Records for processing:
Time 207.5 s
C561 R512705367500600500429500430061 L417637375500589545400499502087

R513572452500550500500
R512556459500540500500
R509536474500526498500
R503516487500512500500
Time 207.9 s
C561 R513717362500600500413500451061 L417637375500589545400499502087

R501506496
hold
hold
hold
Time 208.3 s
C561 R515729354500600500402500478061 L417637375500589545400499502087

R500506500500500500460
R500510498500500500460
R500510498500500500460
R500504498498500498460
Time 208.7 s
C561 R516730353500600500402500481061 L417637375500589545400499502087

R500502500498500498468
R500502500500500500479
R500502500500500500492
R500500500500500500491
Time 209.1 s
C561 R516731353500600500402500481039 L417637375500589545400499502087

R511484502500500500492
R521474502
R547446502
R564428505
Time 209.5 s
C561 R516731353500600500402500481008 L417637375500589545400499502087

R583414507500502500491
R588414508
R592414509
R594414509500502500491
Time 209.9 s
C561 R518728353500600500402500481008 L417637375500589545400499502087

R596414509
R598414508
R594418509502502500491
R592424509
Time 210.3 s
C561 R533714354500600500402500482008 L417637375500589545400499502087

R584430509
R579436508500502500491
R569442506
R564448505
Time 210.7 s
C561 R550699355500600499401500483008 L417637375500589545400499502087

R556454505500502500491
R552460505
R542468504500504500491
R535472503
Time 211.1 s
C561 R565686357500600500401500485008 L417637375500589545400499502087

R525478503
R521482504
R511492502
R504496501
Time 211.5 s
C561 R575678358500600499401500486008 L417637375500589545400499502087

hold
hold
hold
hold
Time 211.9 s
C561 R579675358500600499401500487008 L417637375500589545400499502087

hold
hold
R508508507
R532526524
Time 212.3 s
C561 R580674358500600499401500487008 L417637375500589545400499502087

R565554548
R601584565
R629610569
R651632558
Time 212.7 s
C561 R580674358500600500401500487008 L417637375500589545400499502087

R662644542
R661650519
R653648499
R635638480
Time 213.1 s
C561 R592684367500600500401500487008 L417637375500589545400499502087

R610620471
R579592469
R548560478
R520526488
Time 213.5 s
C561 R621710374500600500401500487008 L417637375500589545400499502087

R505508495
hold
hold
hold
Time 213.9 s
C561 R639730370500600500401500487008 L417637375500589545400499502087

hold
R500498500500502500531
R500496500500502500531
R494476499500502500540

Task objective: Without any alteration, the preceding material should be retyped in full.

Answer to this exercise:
Time 207.5 s
C561 R512705367500600500429500430061 L417637375500589545400499502087

R513572452500550500500
R512556459500540500500
R509536474500526498500
R503516487500512500500
Time 207.9 s
C561 R513717362500600500413500451061 L417637375500589545400499502087

R501506496
hold
hold
hold
Time 208.3 s
C561 R515729354500600500402500478061 L417637375500589545400499502087

R500506500500500500460
R500510498500500500460
R500510498500500500460
R500504498498500498460
Time 208.7 s
C561 R516730353500600500402500481061 L417637375500589545400499502087

R500502500498500498468
R500502500500500500479
R500502500500500500492
R500500500500500500491
Time 209.1 s
C561 R516731353500600500402500481039 L417637375500589545400499502087

R511484502500500500492
R521474502
R547446502
R564428505
Time 209.5 s
C561 R516731353500600500402500481008 L417637375500589545400499502087

R583414507500502500491
R588414508
R592414509
R594414509500502500491
Time 209.9 s
C561 R518728353500600500402500481008 L417637375500589545400499502087

R596414509
R598414508
R594418509502502500491
R592424509
Time 210.3 s
C561 R533714354500600500402500482008 L417637375500589545400499502087

R584430509
R579436508500502500491
R569442506
R564448505
Time 210.7 s
C561 R550699355500600499401500483008 L417637375500589545400499502087

R556454505500502500491
R552460505
R542468504500504500491
R535472503
Time 211.1 s
C561 R565686357500600500401500485008 L417637375500589545400499502087

R525478503
R521482504
R511492502
R504496501
Time 211.5 s
C561 R575678358500600499401500486008 L417637375500589545400499502087

hold
hold
hold
hold
Time 211.9 s
C561 R579675358500600499401500487008 L417637375500589545400499502087

hold
hold
R508508507
R532526524
Time 212.3 s
C561 R580674358500600499401500487008 L417637375500589545400499502087

R565554548
R601584565
R629610569
R651632558
Time 212.7 s
C561 R580674358500600500401500487008 L417637375500589545400499502087

R662644542
R661650519
R653648499
R635638480
Time 213.1 s
C561 R592684367500600500401500487008 L417637375500589545400499502087

R610620471
R579592469
R548560478
R520526488
Time 213.5 s
C561 R621710374500600500401500487008 L417637375500589545400499502087

R505508495
hold
hold
hold
Time 213.9 s
C561 R639730370500600500401500487008 L417637375500589545400499502087

hold
R500498500500502500531
R500496500500502500531
R494476499500502500540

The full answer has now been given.